Wrestling on the fake foot caused him constant pain, and the combination of painkillers and partying had left him so strung out he often couldn’t talk… He lost his house and left the WWF to enter the Betty Ford Center. He’d try rehab for his drug problem at least twice, but treatment never worked. […] In September 1992 he received ten years’ probation for a series of prescription forgeries. He was on his own—his wife had divorced him and taken custody of their daughters—and though he said he was clean, four months later he was picked up for possession of cocaine. 

On the morning of February 17, he was indicted, and he was certain that the next day, when he was to appear before the judge overseeing his probation, he’d be sent to prison. His attorney assured him that that wouldn’t happen, but Kerry was convinced it would. That afternoon, he went to his dad’s house and found the .44 Magnum he’d given Fritz for Christmas two years before. Then, after hugging his dad and telling him he had some thinking to do, he drove into the woods, sat against a tree, and put a single bullet through his heart.

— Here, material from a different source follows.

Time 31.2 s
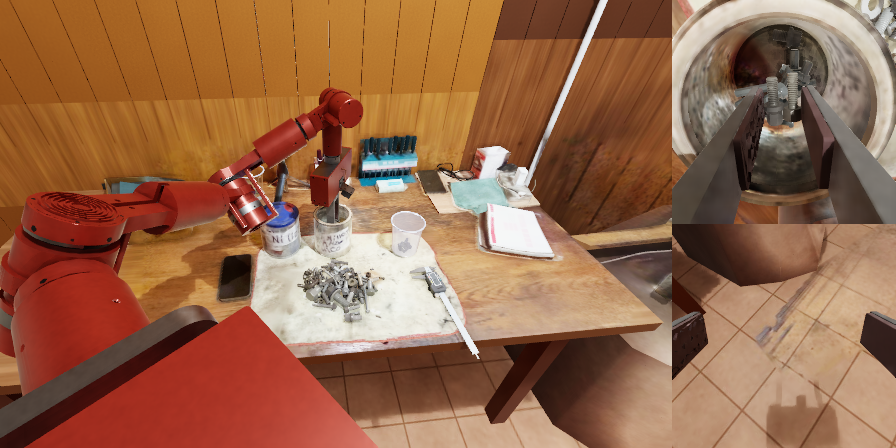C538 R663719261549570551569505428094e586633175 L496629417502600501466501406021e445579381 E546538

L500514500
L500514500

Durkin also considered including Kerry’s daughters Lacey and Hollie in the script but didn’t in the end. “It’s a hard process when you love the family,” he says. “You want to do the story justice, you want to do them justice. It’s about making difficult choices to tell the best version of their story even though you’re making changes to it.”

Professional wrestler Fritz Von Erich poses for a portrait circa October, 1963 in New York, New York.by Stanley Weston/Getty Images.

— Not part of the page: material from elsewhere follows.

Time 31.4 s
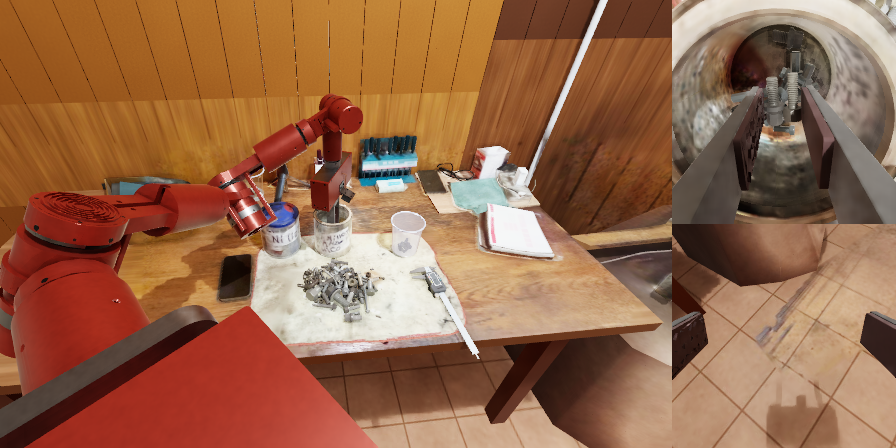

In The Iron Claw, there is also a fleeting reference to another dark family detail—how Fritz seemingly skimmed his sons’ finances all those years while managing them. Kevin confronts Fritz with that accusation in the film, but Fritz responds thunderously, admonishing his son for not showing him proper respect. 

“That was definitely something we confirmed through research,” Durkin says, of Fritz’s financial mishandling. Asked whether he thinks Kevin still feels anger toward his father, who died in 1997, for the finances or the pressure he put on Kevin and his brothers, Durkin says no. 

“He recognizes his father was tough, but I think he felt a lot of love from his father despite his father’s sort of approach,” says Durkin, who has gotten to know Kevin and the surviving Von Erich family members through the filmmaking process. “He says, ‘My dad was tough, but all dads were tough in Texas back then.’ I don’t think he looks back at his dad now with anything other than admiration, honestly.”

Durkin says that he eventually determined that the film was about Kevin’s survival, as the only original Von Erich family member still standing. So he cut any story strands that did not serve that message. 

“These big wrestlers are in the ring performing acts of extreme emotion—pain, glory, injustice,” says Durkin. “But then they go back behind the curtain and have to follow these old-school ideas of male toughness—keeping their emotions inside, not talking about mental health, and not dealing with how depressing it is to spend 300 nights a year on the road. That was the real curse.” That became especially clear during Durkin’s long conversations with Kevin: “I think the reason Kevin survived and was able to start again was because of his access to his emotions. He speaks so beautifully about his pain and is so unafraid to talk about it.”

There were plenty of real-life Von Erich elements let out of Iron Claw. But in the end, it was one of Durkin’s invented scenes that struck actual family members the most. It comes after Kerry has shot himself, the final brother’s death to be depicted on-screen. Kerry is resurrected in a rowboat crossing a hazy stream. He gets out of the boat on the other side and is greeted by his dead brothers, each at the age they last saw him. They all embrace, including six-year-old Jack. 

By that point in the film, the family and audience have been through so much death and self-destruction that it’s a salve to see these brothers reunited. Unbeknownst to Durkin, it was also the same visual that Kevin used to describe to Doris when trying to comfort her after her five sons’ deaths. They had spent so much time visualizing that afterlife reunion that they were shocked to see it manifested on-screen. “It was moving,” says Durkin. “What they told me was that it’s brought them together, and I think it’s been quite cathartic.”